The instant case more closely resembles Chambers, where the jury had no need for the information the defendant wished the jury to have,3 than it does Erdman and Doering, where the jurors required the information in order to properly perform their duties. In this case, the jury’s only task was determining Mitchell’s guilt or innocence. The consequences of a “hung” jury were irrelevant to accomplishing that task and therefore not a proper consideration.
Ill
Even if the jury’s question were proper, the trial judge still properly exercised his discretion in refusing to answer it. As it is up to the State’s Attorney to decide whether to retry a defendant after a mistrial, the trial judge could not have known what would happen in the case of a “hung” jury. Any *543definitive answer that the court would have given to the jury’s question, therefore, would necessarily have been speculative.4
In Erdman, supra we noted that an instruction regarding the consequences of an NCR verdict generally was required in jurisdictions, such as Maryland, where commitment of the defendant is automatic; however, in jurisdictions where the consequences of an NCR verdict were not mandated, and were therefore uncertain, the instruction was not required. Erdman, 315 Md. at 53, 553 A.2d at 247. Applying these observations to the present case, the trial court was not required to instruct the jury on the results of a “hung” jury, because those results were uncertain.

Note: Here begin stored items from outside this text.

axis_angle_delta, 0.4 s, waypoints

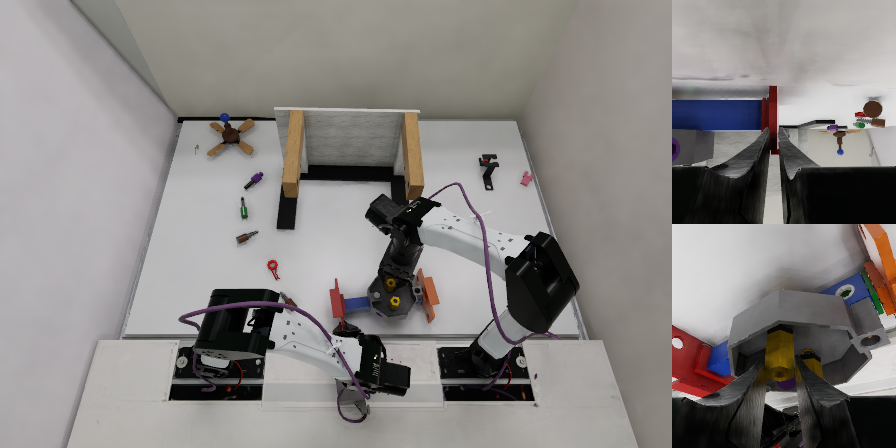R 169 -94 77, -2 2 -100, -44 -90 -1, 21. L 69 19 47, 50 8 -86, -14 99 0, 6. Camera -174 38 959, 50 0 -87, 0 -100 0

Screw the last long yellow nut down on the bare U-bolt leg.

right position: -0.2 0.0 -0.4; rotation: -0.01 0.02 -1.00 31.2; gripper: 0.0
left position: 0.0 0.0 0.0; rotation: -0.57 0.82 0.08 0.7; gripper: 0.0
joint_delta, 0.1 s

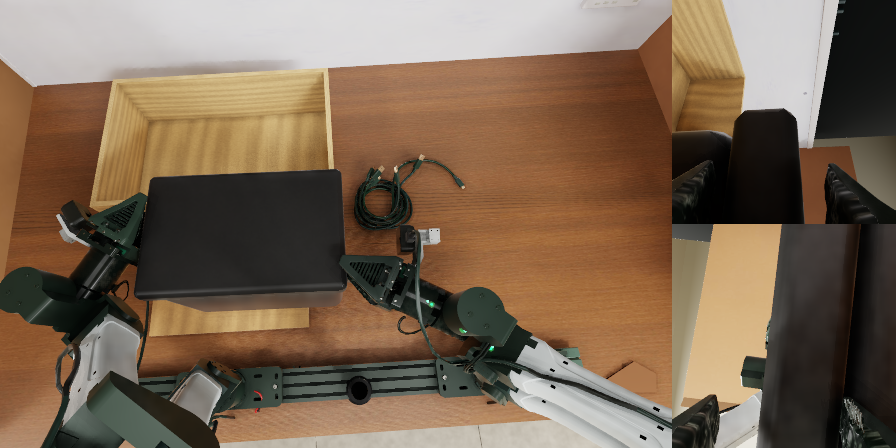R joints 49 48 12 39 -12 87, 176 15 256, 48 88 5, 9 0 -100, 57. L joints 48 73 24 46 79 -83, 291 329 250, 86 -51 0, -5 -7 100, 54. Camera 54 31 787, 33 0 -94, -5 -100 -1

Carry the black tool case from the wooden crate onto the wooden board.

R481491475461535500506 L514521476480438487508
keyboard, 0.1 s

JUDGMENT AFFIRMED, WITH COSTS.
. The court had given the jurors substantially the same instruction prior to directing- them to begin their deliberations.
. In Chambers, the defendant wanted the court to instruct the jury that it could return a recommendation of mercy after finding him guilty of possession of cocaine.
. Indeed, Chambers, in discussing the rights of juries that are not included in jury instructions, lists as one of those rights that "the jury ... may end in deadlock and *hang[.]’ " Chambers, 337 Md. at 49 n. 3, 650 A.2d at 729 n. 3.
. We recognize that the trial court could have answered the juiy’s question with an indefinite answer such as “I don’t know” or indicated to the jury that the decision of whether or not to retry Mitchell rested with the prosecutor. Such a response, however, would have had the same effect as not answering the question at all — that of leaving the jury uncertain of the consequences of a "hung” jury. As such an indefinite response would have been of no consequence in this matter, we find no merit in Mitchell’s argument that one should have been given.